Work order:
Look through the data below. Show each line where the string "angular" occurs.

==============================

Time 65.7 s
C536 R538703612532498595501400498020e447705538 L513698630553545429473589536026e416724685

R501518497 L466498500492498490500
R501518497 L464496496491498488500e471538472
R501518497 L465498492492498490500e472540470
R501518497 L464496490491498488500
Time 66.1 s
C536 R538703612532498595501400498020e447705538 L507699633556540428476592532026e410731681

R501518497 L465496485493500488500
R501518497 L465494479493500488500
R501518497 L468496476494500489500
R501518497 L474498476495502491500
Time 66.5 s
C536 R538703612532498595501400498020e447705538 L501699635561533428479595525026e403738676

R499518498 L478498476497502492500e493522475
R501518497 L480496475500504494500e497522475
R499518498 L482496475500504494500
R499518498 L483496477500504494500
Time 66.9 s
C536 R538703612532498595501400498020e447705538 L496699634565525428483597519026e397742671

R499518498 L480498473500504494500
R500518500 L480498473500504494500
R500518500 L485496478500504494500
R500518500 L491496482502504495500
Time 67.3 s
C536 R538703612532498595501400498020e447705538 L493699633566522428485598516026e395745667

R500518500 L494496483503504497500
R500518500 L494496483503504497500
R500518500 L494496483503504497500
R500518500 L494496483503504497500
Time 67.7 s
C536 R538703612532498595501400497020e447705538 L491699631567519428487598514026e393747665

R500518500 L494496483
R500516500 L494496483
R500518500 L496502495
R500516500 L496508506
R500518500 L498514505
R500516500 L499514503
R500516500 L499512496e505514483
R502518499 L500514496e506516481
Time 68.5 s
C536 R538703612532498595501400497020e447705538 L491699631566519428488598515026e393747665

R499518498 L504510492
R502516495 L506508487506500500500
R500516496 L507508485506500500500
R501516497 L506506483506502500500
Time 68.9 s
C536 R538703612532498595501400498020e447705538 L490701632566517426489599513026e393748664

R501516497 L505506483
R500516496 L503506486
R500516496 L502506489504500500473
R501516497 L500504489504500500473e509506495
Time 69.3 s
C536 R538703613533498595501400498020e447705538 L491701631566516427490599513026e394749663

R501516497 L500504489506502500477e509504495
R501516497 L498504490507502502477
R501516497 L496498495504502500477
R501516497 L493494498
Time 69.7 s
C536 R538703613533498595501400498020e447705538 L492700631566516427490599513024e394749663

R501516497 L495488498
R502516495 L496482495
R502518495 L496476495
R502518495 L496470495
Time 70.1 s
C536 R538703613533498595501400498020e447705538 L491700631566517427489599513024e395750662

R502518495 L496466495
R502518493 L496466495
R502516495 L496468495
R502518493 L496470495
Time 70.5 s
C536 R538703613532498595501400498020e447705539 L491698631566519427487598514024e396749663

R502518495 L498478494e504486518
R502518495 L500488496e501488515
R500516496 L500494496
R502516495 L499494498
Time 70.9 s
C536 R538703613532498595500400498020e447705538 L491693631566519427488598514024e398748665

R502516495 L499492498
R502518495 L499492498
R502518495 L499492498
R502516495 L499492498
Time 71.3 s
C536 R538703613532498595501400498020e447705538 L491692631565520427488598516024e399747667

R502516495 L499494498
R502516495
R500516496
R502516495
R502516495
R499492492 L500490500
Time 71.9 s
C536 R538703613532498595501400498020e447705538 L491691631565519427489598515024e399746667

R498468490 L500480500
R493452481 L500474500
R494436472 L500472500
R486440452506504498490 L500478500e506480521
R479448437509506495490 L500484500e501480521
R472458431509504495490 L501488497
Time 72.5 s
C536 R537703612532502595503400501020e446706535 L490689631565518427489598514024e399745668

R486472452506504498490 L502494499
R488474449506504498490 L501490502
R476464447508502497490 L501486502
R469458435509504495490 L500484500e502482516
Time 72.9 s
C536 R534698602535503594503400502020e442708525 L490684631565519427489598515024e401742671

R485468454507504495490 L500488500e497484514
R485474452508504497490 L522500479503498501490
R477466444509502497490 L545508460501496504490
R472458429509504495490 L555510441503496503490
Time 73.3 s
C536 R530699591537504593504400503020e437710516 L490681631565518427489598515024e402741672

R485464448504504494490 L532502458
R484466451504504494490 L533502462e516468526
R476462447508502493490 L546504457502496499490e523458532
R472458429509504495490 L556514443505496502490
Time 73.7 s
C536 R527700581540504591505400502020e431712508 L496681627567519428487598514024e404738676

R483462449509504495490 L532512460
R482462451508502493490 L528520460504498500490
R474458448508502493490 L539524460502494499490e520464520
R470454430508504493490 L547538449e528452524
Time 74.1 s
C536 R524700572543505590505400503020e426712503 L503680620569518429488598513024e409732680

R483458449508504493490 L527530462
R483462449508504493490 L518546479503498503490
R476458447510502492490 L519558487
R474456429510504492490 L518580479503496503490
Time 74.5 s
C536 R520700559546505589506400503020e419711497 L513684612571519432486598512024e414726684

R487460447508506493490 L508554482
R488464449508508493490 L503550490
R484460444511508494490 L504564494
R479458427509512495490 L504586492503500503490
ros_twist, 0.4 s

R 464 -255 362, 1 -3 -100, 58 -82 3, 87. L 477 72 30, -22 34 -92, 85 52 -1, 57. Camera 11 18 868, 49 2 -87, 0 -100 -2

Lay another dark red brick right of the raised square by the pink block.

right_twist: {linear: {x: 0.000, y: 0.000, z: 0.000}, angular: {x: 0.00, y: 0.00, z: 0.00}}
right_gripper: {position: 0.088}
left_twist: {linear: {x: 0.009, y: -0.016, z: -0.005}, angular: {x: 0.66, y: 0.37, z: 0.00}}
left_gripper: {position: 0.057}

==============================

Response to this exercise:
right_twist: {linear: {x: 0.000, y: 0.000, z: 0.000}, angular: {x: 0.00, y: 0.00, z: 0.00}}
left_twist: {linear: {x: 0.009, y: -0.016, z: -0.005}, angular: {x: 0.66, y: 0.37, z: 0.00}}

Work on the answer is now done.